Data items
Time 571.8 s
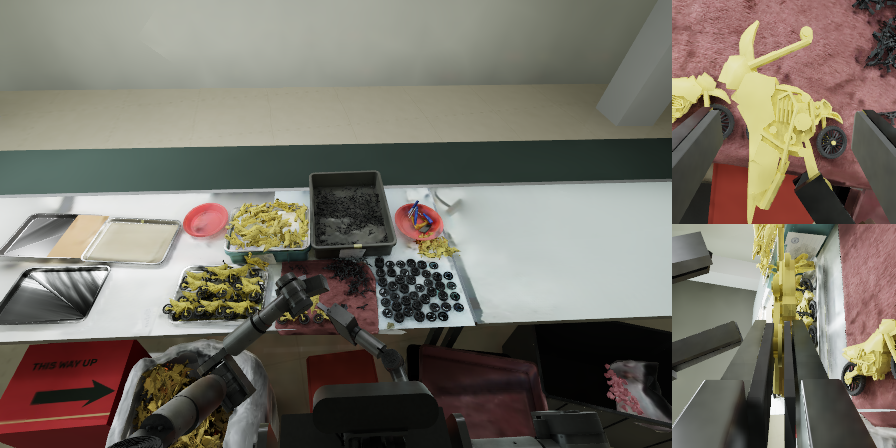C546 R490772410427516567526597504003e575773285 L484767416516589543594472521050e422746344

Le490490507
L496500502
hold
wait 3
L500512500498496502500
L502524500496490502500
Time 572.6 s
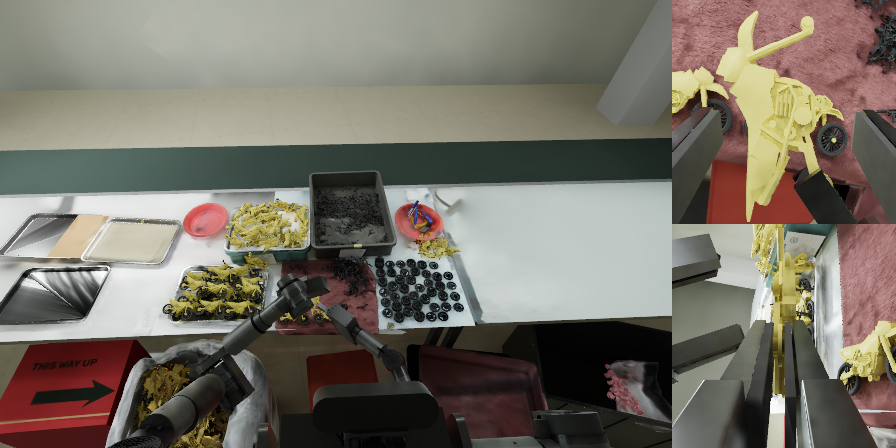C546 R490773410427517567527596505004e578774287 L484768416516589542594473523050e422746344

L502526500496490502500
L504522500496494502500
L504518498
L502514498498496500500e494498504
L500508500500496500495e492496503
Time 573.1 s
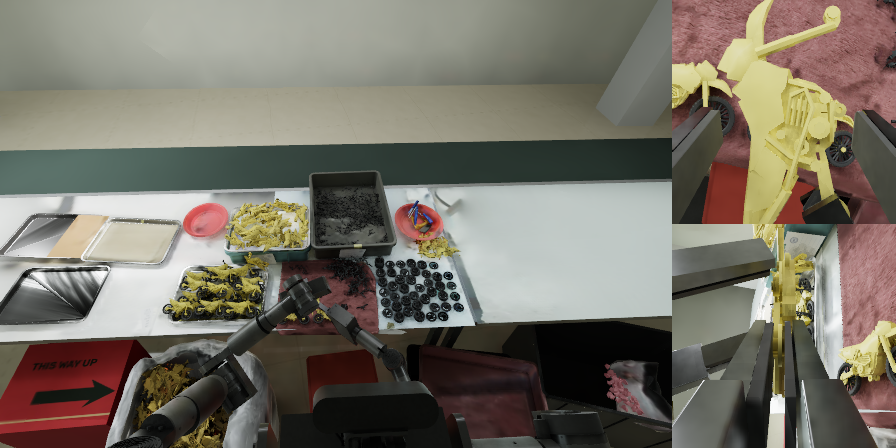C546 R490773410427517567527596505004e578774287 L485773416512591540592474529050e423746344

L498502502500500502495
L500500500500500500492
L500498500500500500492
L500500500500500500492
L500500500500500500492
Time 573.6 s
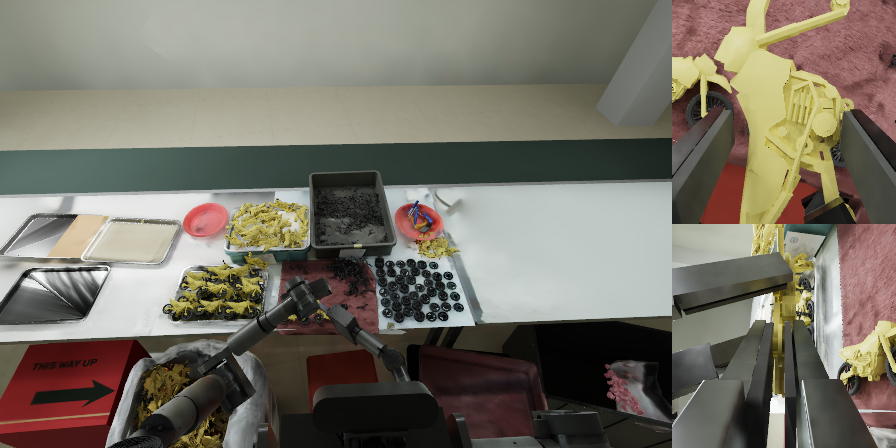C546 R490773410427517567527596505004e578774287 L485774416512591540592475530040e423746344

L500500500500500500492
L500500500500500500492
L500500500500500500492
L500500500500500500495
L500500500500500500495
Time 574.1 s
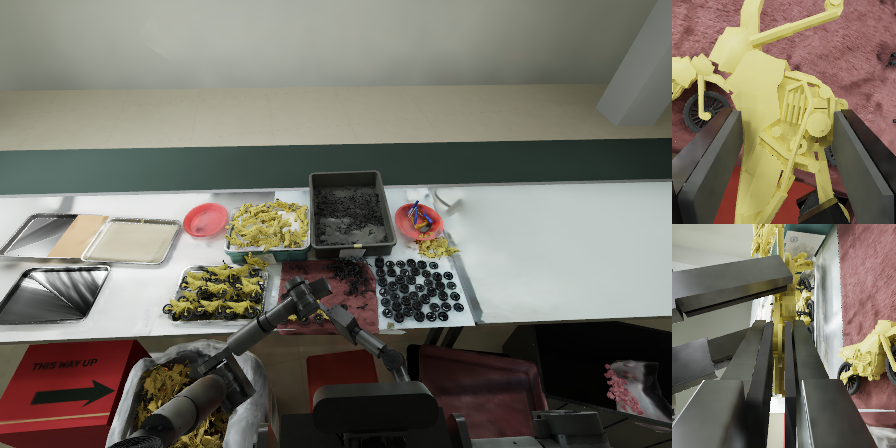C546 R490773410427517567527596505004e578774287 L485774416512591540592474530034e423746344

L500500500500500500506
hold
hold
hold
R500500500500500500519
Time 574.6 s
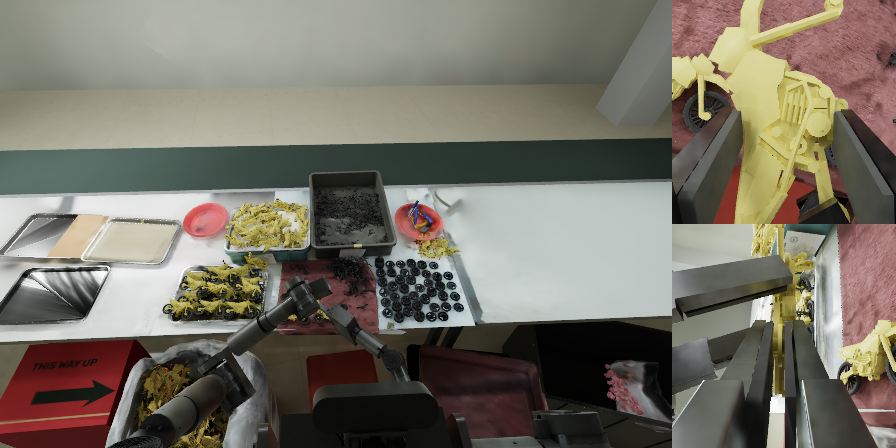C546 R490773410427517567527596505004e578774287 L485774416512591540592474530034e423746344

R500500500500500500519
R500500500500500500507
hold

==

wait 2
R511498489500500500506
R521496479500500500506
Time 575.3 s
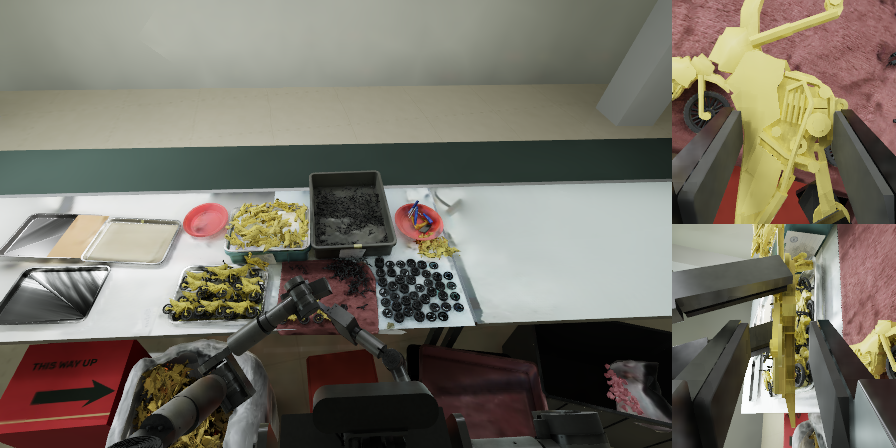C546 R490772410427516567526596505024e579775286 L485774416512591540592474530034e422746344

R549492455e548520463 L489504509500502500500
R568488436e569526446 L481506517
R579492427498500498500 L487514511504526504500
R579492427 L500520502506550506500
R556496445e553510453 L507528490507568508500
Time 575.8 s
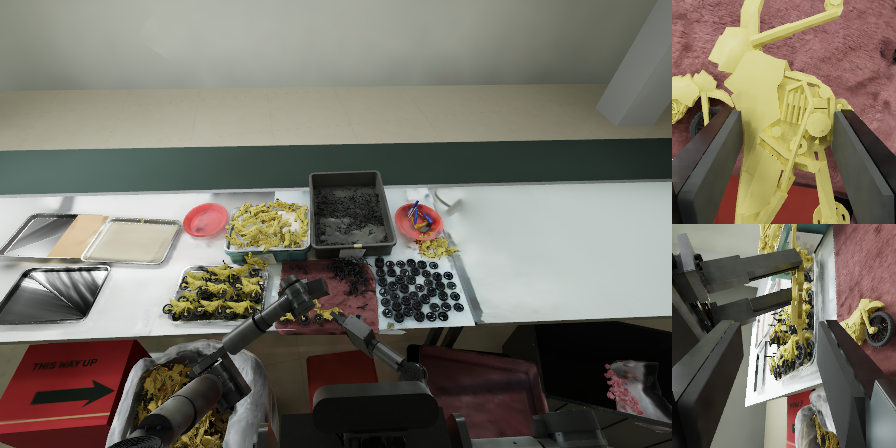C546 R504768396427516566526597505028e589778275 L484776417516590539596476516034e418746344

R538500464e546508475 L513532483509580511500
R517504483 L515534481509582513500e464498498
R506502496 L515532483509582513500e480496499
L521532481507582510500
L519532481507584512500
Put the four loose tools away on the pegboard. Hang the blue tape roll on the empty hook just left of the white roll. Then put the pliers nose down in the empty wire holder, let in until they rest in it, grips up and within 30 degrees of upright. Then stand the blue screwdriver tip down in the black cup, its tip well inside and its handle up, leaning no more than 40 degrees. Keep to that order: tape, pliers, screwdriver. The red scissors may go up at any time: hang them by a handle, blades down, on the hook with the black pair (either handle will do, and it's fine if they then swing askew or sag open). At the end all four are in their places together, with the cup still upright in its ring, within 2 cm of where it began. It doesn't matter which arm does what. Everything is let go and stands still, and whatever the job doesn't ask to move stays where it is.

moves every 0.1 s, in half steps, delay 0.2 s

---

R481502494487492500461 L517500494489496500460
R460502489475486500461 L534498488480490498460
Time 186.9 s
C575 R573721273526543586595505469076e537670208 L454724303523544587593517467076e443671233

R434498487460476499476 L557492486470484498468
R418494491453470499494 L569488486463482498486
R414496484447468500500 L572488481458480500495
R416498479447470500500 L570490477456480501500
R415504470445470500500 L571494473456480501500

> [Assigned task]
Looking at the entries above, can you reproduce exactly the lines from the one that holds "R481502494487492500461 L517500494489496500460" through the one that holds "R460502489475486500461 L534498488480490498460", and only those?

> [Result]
R481502494487492500461 L517500494489496500460
R460502489475486500461 L534498488480490498460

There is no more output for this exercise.